The Carolina Panthers finished second in the NFC South with an 11–5 record and received a wildcard berth. On January 7, 2018, Adams started in the NFC Wildcard Game and recorded four combined tackles, a pass deflection, and intercepted a pass by quarterback Drew Brees during the Panthers' 31–26 loss at the New Orleans Saints.

In Week 5 of the 2018 season, Adams recorded his fifth career game with two interceptions in the 33–31 victory over the New York Giants.

===Houston Texans===
On September 30, 2019, Adams was signed by the Houston Texans.

Adams announced his retirement from the NFL on Good Morning Football on March 4, 2020.

==NFL coaching career==

===Chicago Bears===
On February 2, 2021, Adams landed his first NFL coaching job with the Chicago Bears.

===New York Giants===
On July 24, 2023, he was named assistant special teams coach for the New York Giants.

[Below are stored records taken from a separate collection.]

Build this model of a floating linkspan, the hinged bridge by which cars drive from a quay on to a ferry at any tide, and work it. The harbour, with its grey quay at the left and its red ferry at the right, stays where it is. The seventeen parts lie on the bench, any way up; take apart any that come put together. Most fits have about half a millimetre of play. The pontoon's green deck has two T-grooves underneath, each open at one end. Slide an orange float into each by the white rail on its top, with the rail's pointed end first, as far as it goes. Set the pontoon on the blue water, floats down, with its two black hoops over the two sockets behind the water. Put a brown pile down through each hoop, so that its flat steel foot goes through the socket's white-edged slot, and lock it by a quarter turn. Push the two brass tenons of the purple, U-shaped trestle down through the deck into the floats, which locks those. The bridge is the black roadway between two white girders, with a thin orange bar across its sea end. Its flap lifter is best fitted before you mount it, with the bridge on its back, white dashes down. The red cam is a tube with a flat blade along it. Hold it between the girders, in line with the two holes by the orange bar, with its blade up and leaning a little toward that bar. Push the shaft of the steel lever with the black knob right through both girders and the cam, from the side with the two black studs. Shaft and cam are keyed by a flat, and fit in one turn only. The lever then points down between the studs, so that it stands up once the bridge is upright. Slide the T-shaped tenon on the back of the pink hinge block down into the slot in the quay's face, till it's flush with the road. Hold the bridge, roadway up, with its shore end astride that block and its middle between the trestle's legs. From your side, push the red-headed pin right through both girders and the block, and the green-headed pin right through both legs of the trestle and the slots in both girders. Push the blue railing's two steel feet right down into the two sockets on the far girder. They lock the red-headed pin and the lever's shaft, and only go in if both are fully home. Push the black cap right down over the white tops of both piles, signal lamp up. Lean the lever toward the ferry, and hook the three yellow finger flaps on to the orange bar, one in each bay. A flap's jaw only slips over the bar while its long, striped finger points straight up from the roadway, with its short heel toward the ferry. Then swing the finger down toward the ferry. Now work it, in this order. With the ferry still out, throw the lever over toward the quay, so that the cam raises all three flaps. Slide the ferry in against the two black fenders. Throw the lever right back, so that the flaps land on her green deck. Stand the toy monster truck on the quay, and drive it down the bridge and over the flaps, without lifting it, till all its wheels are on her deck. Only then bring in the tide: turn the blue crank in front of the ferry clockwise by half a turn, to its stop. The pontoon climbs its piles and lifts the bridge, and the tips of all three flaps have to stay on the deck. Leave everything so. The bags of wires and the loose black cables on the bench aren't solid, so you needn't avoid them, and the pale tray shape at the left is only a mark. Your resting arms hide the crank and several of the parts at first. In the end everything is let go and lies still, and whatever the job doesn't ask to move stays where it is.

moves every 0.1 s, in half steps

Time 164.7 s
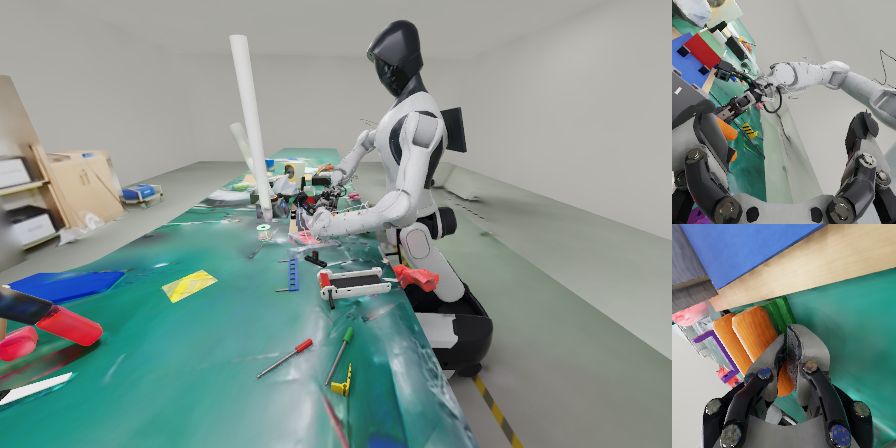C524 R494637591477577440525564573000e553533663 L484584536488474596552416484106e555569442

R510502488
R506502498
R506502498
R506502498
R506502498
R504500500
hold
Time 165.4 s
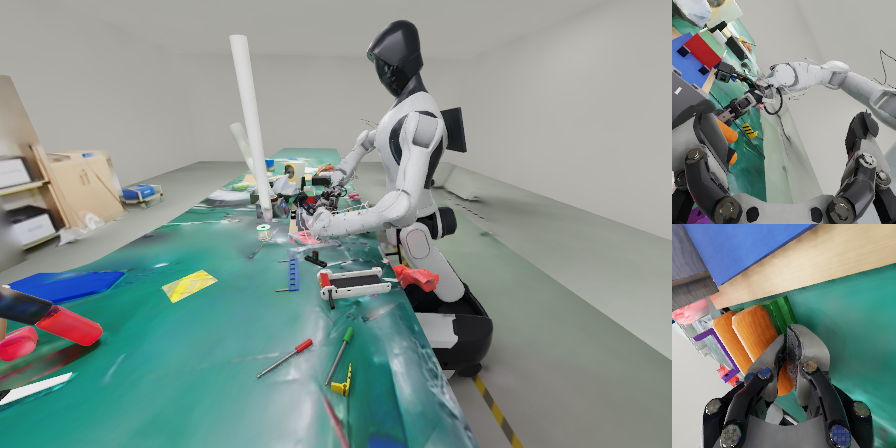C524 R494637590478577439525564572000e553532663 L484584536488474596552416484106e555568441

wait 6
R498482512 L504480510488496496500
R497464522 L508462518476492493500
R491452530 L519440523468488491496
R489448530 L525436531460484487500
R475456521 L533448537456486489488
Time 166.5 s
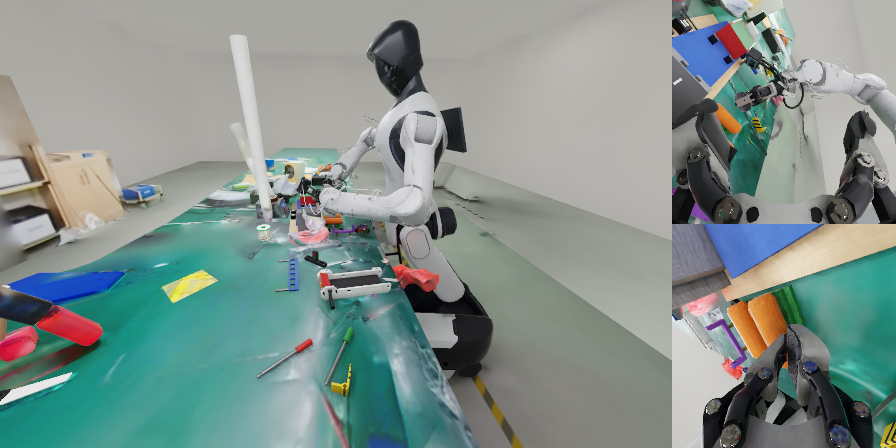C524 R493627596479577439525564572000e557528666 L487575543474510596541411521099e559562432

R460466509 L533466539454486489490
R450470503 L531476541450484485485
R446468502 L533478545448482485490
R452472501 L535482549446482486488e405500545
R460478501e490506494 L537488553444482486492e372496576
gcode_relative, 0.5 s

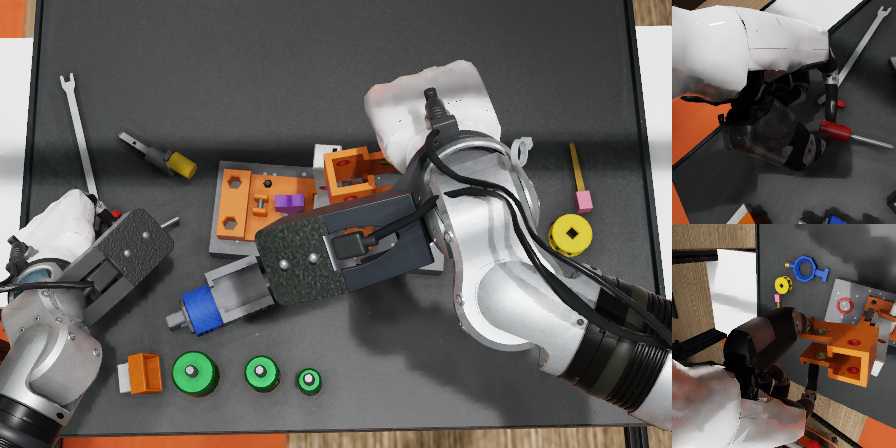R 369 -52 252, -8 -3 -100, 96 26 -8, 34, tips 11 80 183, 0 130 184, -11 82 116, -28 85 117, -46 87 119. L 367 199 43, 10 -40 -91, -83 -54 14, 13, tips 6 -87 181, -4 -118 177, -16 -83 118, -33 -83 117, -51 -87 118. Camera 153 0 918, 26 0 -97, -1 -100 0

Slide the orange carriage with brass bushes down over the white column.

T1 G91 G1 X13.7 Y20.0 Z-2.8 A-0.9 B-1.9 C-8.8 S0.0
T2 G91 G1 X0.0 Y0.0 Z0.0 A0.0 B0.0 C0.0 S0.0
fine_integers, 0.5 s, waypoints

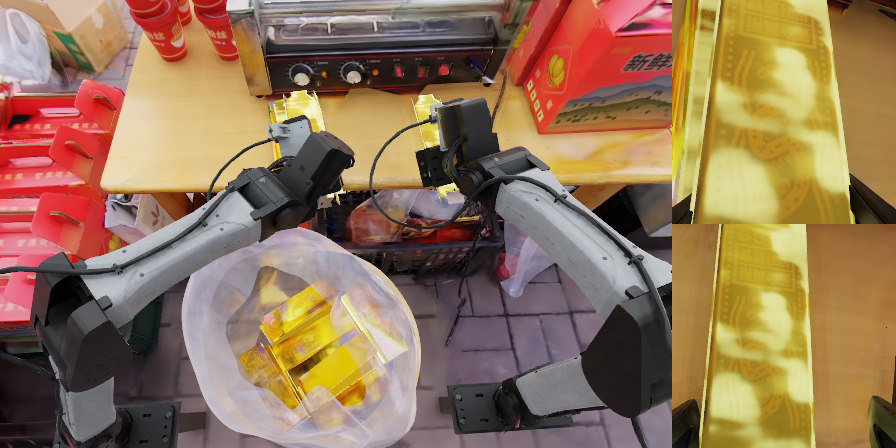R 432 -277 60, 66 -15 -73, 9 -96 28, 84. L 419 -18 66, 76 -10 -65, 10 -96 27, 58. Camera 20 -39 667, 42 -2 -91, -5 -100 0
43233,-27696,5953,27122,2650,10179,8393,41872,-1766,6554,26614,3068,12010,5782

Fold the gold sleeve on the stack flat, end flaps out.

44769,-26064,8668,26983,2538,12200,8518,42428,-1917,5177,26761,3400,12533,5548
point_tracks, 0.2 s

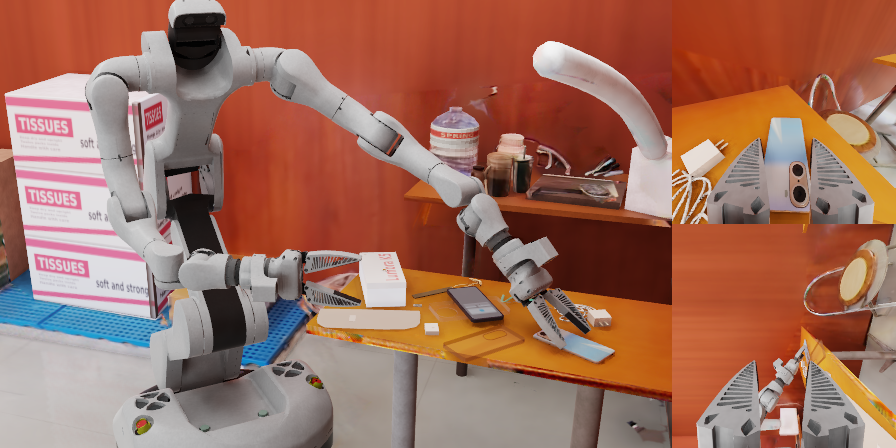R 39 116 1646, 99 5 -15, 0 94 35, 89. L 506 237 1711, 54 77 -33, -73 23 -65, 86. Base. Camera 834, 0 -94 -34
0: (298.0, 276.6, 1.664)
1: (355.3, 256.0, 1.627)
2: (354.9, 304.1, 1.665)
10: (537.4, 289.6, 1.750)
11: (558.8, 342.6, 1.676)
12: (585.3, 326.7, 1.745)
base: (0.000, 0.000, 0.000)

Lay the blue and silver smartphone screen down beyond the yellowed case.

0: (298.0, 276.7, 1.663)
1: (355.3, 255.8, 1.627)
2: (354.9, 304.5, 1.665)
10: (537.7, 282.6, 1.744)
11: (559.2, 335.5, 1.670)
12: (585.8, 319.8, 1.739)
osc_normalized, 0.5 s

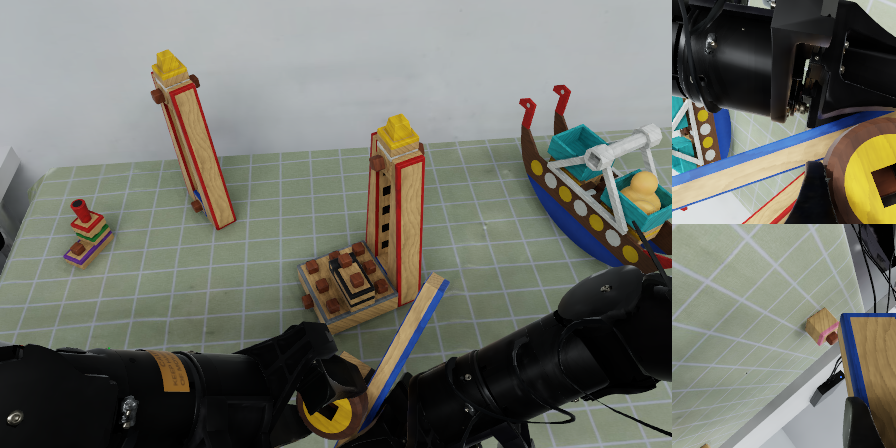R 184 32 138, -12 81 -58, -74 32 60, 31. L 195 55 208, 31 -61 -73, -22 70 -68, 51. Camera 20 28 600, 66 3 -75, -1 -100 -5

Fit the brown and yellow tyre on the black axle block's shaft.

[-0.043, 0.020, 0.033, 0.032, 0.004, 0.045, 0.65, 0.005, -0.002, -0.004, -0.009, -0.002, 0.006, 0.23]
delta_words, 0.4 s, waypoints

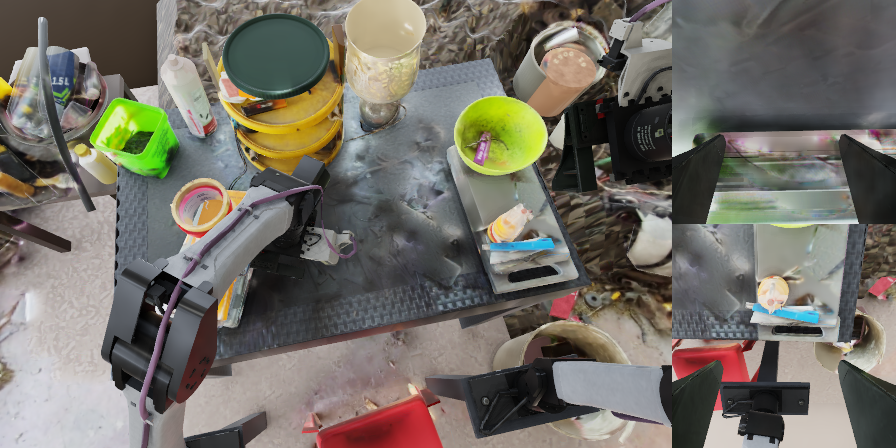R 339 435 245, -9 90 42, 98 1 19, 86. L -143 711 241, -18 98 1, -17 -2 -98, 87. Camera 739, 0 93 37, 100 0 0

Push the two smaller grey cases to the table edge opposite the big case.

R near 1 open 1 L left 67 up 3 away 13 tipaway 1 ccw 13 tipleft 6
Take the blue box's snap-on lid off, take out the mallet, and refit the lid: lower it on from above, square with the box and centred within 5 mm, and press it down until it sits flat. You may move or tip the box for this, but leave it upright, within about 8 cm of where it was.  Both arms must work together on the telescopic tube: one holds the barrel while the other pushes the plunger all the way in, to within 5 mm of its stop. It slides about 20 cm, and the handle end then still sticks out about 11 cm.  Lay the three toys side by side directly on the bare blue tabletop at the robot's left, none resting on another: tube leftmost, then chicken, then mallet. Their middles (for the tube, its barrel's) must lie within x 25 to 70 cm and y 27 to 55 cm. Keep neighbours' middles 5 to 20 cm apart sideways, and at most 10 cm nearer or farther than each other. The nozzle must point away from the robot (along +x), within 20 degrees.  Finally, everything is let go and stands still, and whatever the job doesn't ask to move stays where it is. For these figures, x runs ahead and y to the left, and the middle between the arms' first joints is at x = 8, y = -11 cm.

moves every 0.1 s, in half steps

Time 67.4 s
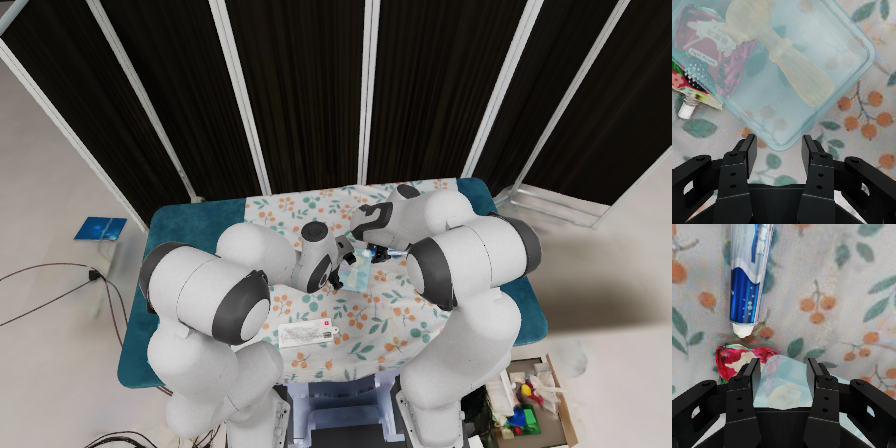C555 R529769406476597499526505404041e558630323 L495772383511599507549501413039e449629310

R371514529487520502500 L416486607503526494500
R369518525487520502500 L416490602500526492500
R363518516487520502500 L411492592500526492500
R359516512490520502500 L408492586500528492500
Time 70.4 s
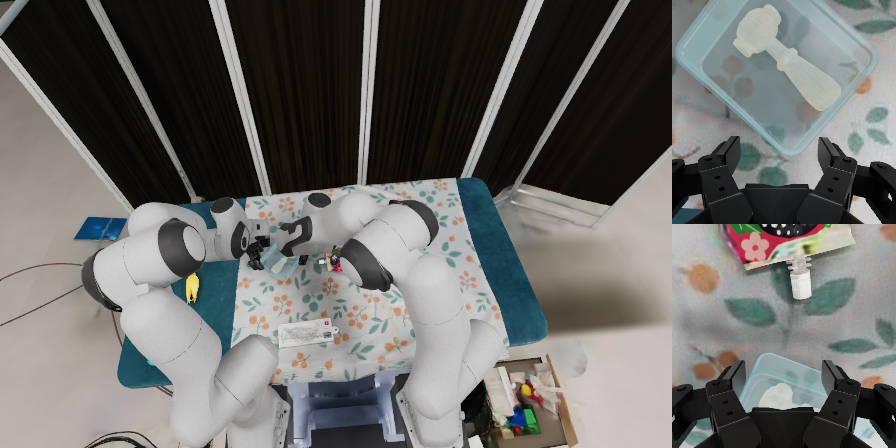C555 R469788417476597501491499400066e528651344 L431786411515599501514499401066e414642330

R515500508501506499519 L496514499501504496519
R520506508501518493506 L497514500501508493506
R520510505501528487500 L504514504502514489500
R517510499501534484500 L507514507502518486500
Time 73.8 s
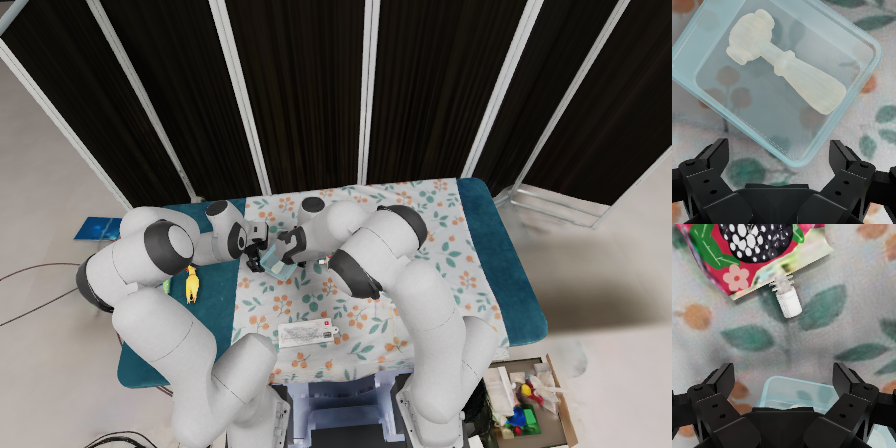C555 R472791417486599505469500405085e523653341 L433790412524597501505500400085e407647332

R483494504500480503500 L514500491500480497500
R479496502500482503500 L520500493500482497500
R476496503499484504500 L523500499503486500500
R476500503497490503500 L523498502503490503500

On February 15, 2024, Adams was named as assistant secondary for the Giants.

==NFL career statistics==

Year: Team; Games; Tackles; Interceptions; Fumbles
GP: GS; Cmb; Solo; Ast; Sck; Sfty; PD; Int; Yds; Avg; Lng; TD; FF; FR
2004: SF; 8; 0; 9; 5; 4; 0.0; 0; 0; 1; 0; 0.0; 0; 0; 0; 1
2005: SF; 14; 10; 74; 57; 17; 1.0; 0; 5; 4; 36; 9.0; 40T; 1; 1; 1
2006: SF; 16; 8; 64; 54; 10; 0.0; 0; 3; 0; 0; 0.0; 0; 0; 0; 0
2007: CLE; 15; 0; 29; 27; 2; 1.0; 0; 1; 0; 0; 0.0; 0; 0; 0; 1
2008: CLE; 14; 5; 44; 36; 8; 0.0; 0; 2; 2; 18; 9.0; 18; 0; 0; 1
2009: CLE; 16; 9; 69; 58; 11; 1.0; 0; 8; 0; 0; 0.0; 0; 0; 0; 1
2010: CLE; 15; 2; 45; 39; 6; 1.0; 0; 6; 2; 51; 25.5; 26; 0; 0; 0
2011: CLE; 16; 16; 64; 44; 20; 0.0; 0; 6; 3; 33; 11.0; 29; 0; 1; 1
2012: DEN; 16; 16; 80; 60; 20; 1.0; 1; 11; 0; 0; 0.0; 0; 0; 2; 2
2013: DEN; 16; 7; 64; 48; 16; 0.0; 0; 6; 1; 3; 3.0; 3; 0; 0; 1
2014: IND; 16; 16; 87; 67; 20; 0.0; 0; 11; 5; 24; 4.8; 10; 0; 2; 2
2015: IND; 13; 13; 75; 52; 23; 1.0; 0; 6; 5; 63; 12.6; 38; 1; 3; 1
2016: IND; 15; 15; 79; 62; 17; 0.0; 0; 2; 2; 56; 28.0; 56; 0; 2; 2
2017: CAR; 16; 16; 69; 48; 21; 0.0; 0; 10; 2; 42; 21.0; 40; 0; 2; 2
2018: CAR; 16; 16; 75; 47; 28; 0.0; 0; 6; 3; 11; 3.7; 18; 0; 0; 0
2019: HOU; 6; 0; 3; 2; 1; 0.0; 0; 0; 0; 0; 0.0; 0; 0; 0; 0
Total: 228; 149; 930; 706; 224; 6.0; 1; 83; 30; 337; 11.2; 56; 2; 13; 16

== Personal life ==
Adams was inducted into the Passaic Tech Hall of Fame in 2009 and had his jersey retired in 2010. Adams has two daughters, Maya and Avery.